Since 1969, the Exploratorium’s museum in San Francisco has been home to a renowned collection of 650+ exhibits that draw together science, art, and human perception, and that have changed the way science is taught. Our award-winning programs inspire visitors, empower teachers through our cutting-edge teacher development program, and influence a global movement where 80% of science centers across the globe contain Exploratorium exhibits. The exhibits on the floor are designed to enable experimentation with physical phenomena while simultaneously strengthening thinking and inquiry skills. This is true not only for our audiences of over 850,000 people a year in San Francisco, but for an estimated 250 million people who experience our exhibits at science centers around the world. As founder Frank Oppenheimer saw it: “A lot of people have given up trying to comprehend things, and when they give up with the physical world they give up with the social and political world as well. If we stop trying to understand things, I think we’re all sunk.” The Exploratorium continues to build on his foundational belief that citizens who are curious and empowered to learn about the world are more likely to take action and tackle problems in their communities.

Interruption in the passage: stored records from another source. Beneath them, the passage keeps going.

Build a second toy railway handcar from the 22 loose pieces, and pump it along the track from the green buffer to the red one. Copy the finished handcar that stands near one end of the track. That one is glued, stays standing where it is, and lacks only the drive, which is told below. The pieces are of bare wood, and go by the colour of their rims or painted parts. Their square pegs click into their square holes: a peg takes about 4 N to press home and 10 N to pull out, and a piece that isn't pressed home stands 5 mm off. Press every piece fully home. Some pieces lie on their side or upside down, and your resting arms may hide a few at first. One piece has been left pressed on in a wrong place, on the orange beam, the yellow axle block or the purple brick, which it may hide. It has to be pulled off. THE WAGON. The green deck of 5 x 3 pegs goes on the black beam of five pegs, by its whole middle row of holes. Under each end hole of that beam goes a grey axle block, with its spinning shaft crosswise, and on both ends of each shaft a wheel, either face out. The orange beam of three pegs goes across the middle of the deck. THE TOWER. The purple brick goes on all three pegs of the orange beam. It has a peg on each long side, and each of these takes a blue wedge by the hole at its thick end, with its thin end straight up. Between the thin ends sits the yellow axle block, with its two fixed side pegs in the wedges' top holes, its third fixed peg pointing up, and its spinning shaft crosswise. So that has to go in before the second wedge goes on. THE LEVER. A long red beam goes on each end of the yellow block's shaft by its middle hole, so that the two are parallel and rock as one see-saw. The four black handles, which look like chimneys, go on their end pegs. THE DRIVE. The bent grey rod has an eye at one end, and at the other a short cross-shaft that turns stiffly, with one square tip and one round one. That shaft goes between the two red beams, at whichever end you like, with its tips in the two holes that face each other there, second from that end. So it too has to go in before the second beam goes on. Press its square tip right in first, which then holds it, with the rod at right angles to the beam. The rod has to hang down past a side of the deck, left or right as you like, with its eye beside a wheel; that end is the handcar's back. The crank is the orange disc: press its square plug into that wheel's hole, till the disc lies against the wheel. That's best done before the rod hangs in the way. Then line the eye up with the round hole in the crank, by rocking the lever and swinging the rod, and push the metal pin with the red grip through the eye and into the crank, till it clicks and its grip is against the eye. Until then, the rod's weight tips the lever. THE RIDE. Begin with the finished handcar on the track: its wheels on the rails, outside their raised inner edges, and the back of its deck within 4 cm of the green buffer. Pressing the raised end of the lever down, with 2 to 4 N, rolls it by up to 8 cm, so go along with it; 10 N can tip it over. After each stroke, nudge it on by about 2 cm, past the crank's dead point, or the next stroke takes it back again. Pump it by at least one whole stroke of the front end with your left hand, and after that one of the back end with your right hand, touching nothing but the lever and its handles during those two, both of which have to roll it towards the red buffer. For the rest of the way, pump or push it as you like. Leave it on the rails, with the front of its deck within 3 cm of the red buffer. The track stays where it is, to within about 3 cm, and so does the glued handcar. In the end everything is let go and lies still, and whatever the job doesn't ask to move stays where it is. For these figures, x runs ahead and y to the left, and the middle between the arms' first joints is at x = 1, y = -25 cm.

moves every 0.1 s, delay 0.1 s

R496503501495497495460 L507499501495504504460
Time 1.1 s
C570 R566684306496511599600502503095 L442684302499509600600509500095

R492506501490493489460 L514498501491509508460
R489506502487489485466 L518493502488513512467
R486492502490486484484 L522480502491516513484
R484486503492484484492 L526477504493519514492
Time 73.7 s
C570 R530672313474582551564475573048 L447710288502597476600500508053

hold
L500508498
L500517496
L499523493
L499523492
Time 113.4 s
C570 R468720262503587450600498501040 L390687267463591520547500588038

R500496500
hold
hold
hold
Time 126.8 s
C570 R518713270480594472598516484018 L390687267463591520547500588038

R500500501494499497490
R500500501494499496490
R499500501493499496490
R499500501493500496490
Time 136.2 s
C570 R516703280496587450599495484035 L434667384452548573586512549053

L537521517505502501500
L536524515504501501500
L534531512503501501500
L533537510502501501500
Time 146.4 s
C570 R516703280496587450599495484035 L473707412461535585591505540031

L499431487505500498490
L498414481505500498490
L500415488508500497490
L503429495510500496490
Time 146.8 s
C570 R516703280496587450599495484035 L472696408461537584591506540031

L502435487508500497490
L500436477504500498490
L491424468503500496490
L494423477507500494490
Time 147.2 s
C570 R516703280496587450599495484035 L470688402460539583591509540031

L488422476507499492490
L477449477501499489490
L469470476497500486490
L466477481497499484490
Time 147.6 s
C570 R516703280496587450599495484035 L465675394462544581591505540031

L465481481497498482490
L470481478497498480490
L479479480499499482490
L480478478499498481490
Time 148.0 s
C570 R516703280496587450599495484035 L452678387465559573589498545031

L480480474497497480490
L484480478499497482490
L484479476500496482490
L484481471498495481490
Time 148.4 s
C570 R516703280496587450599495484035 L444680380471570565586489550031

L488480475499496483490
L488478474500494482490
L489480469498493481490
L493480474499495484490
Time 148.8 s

The Exploratorium’s location on Piers 15 and 17, and in particular our investment in the Fisher Bay Observatory, has provided an unprecedented opportunity to engage the public with a wealth of data about the area’s natural and built environments and dynamic access to the researchers collecting it. Since our relocation from the Palace of Fine Arts in 2013, we have been continually evolving exhibits, programs, and partnerships to engage diverse audiences in understanding the complex ecologies that emerge through the interaction between social, cultural, and natural forces and systems. The facility serves as a new model for a combined research and learning space—an open laboratory for researchers, policy makers, and the public. We are educators who have learned that as we face global climate crises, our strategy must be expansive including the contributions of scientists, educators, artists, designers, historians and cultural workers, as well as practitioners in the realms of policy and advocacy. 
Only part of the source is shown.